On January 28, 2022, six leading public health experts wrote a letter to the Secretaries of the Departments of Homeland Security and Health and Human Services and the Director of the Centers for Disease Control and prevention, stating in unequivocal terms that “asylum seekers and refugees should under no circumstances be required to be vaccinated as a condition for entering the United States.” The letter addresses the role of vaccination as “one element of a layered and integrated approach to safeguarding public health,” including timely testing, accessible and high-quality masks, and social distancing. The experts recommend that vaccines should be “offered to asylum seekers and migrants without discrimination, safely, and in a timely manner after their arrival or entry to the United States.” But vaccination status, they conclude, “must not be used to deny individuals their right to seek asylum, itself a life-saving measure that is protected under U.S. and international law.” 

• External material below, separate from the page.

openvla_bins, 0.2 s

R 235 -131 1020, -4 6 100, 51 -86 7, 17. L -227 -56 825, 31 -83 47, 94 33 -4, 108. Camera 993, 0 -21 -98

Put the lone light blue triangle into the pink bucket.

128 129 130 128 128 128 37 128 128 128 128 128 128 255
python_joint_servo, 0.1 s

This is not the first time that the administration has looked at vaccines, a keystone for public health, as a tool for restraining migration. 

Vaccines should never be about border enforcement. However, hardliners in the Biden administration, who continue to see people seeking protection as mere numbers to quash, have spoken up against offering vaccines to noncitizens. While pressuring Mexico to act as a proxy for U.S. border enforcement, the Biden administration has shipped vaccines to its southern neighbor, who pledged to take back expelled families. In other words, vaccines have been viewed through a deterrence and externalization lens long before the announcement that asylum seekers may now need to show proof of vaccination.

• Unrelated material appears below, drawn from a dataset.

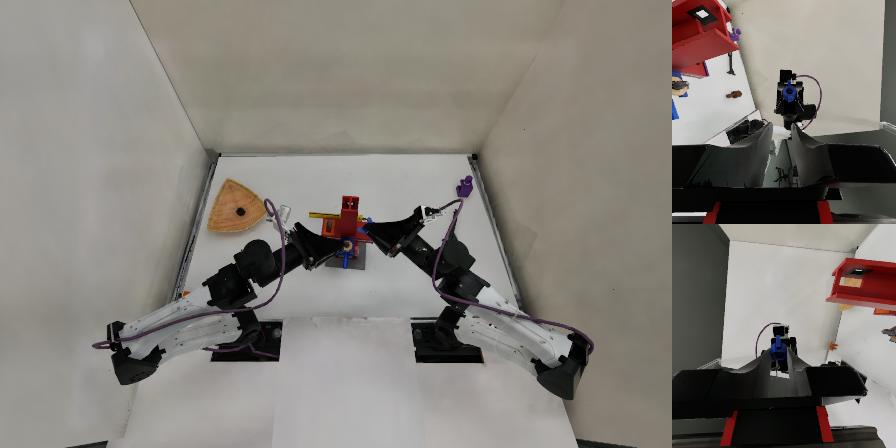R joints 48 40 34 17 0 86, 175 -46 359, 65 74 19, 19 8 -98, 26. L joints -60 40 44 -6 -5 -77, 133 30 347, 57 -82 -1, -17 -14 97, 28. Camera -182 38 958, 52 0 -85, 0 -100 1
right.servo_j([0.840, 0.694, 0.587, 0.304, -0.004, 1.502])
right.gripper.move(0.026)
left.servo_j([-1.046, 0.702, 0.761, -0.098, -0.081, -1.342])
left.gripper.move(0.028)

The U.S. has a history of using public health to restrain migration and the right to asylum.

This proposed policy would further a dark history of associating migration with disease, without public health justification. The racist premise that migration brings disease or contagion is, unfortunately, not new for the U.S. In the 1980s, the U.S. imposed a ban on individuals living with HIV/AIDS. Like today, the government ignored the elephant in the room: that the U.S. had the largest outbreak anywhere in the world. Instead, the U.S. began jailing Haitian asylum seekers in an HIV prison camp in Guantanamo Bay, where some refugees were told they could be detained for 10 to 20 years, or until a “cure” for HIV/AIDS was discovered. Like President Clinton before him, President Biden decried the cruel, anti-asylum policies piloted by his predecessor. 

What should the administration do to provide equitable, safe access for people seeking protection?

The Biden administration should reopen ports of entry to people seeking asylum and end the presumptive use of detention. A tiered asylum system, where only some enter if they present valid proof of vaccination, will inevitably leave people in danger. Detention is neither necessary nor effective: more than 90 percent of asylum seekers have family or close friends in the U.S. with whom they can shelter-in-place, and experts call decarceration a public health imperative. The administration must remove all barriers to the processing of asylum seekers, offer equal access to vaccines for migrants after arrival, and refrain from policies that fuel a tiered system by creating new carve-outs under the specious claims of public health. The administration must – and can – take measures towards processing asylum seekers without exception.